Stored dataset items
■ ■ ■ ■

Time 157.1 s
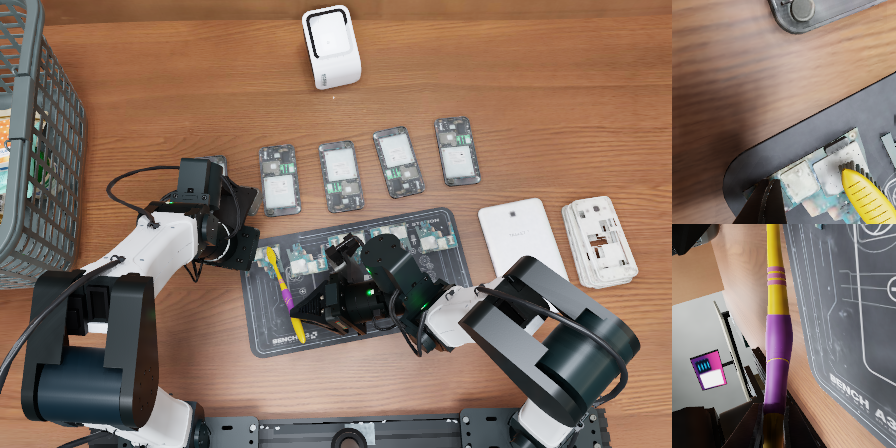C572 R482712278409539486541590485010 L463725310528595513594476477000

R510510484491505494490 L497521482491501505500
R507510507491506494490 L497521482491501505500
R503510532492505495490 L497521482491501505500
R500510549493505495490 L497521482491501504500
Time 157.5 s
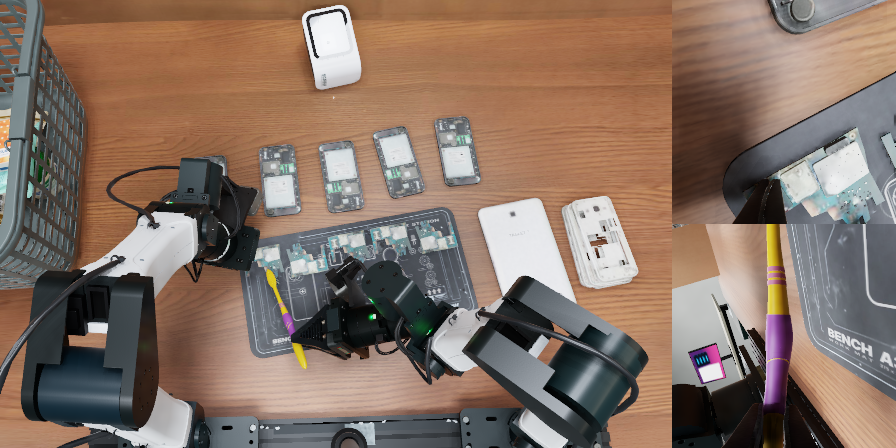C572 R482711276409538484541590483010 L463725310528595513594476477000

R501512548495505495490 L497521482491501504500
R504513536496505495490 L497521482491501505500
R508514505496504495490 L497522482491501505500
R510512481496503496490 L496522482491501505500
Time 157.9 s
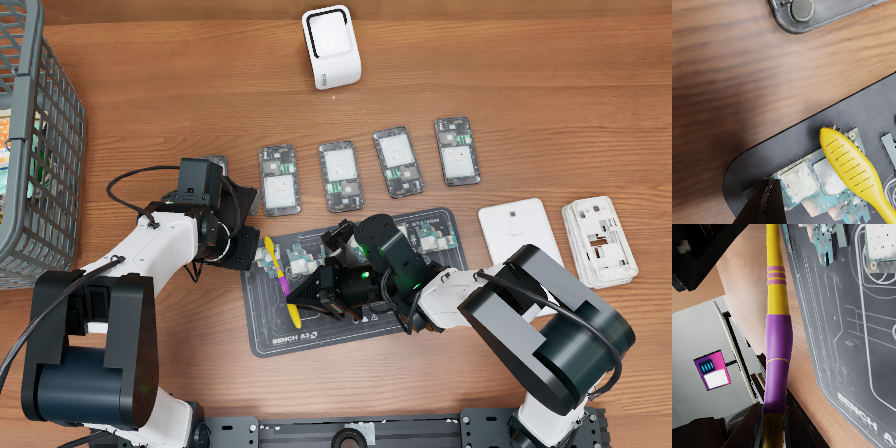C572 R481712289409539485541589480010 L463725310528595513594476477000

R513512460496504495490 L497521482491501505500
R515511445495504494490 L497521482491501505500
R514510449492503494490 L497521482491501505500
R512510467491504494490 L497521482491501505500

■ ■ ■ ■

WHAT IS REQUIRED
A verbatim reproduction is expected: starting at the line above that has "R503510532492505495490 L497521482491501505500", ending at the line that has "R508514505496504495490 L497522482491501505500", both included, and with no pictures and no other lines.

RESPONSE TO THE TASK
R503510532492505495490 L497521482491501505500
R500510549493505495490 L497521482491501504500
Time 157.5 s
C572 R482711276409538484541590483010 L463725310528595513594476477000

R501512548495505495490 L497521482491501504500
R504513536496505495490 L497521482491501505500
R508514505496504495490 L497522482491501505500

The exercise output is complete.